If you do business networking you’ll be familiar with the concept of meeting other business people, getting to know them, building relationships, educating them about how your business helps people and seeing if there’s synergy between you to become a customer or a supplier.
Of course, there are some people who think you can attend one networking meeting and sell at everyone and come away with an order. It doesn’t work like that!
So why do many of these same people complain that LinkedIn doesn’t work? When I ask a few questions they:
- Haven’t optimised their profile to help other members to really understand what they do, or better still how they help their customers.

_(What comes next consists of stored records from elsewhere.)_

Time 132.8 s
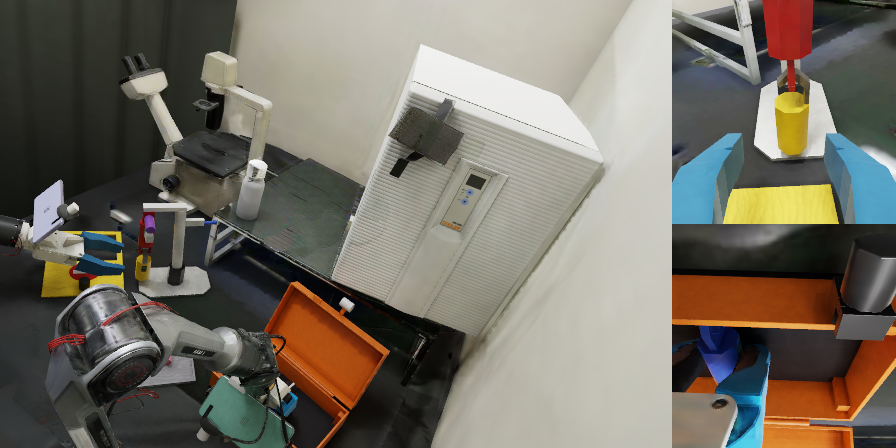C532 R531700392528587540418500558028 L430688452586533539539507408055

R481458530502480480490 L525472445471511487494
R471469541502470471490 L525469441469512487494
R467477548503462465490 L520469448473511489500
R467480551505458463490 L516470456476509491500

- Don’t open conversations with the people they connect with.
- Open conversations with a sales pitch – often pitching something that the contact already does themselves (I can’t count the number of times a web company has pitched ‘copywriting services’ to me – haven’t they read my profile?)

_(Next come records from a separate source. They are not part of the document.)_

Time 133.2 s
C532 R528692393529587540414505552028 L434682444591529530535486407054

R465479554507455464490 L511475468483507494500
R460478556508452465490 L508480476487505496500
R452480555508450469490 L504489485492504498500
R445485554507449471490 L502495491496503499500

- Don’t continue conversations beyond ‘thanks’ or the automatic LinkedIn responses (and, yes, I know when someone has pressed the button and when they’ve bothered to type something).
- Don’t actively look for the kind of people who fit their ideal client profile and make connections.
- Haven’t found out which groups their ideal clients are active in and haven’t joined them OR
- Have joined a group and proceeded to pitch the members instead of being helpful and knowledgeable.
- Don’t refer other connections where appropriate.
- Don’t engage with posts on the home feed by liking or commenting.
- Don’t post updates on the home page.
- Don’t post articles on their profile.
There’s more – but this is beginning to sound like a serious rant.
At present all these things are possible with a free account. If you’re not using them to their utmost, don’t pay for a Premium account.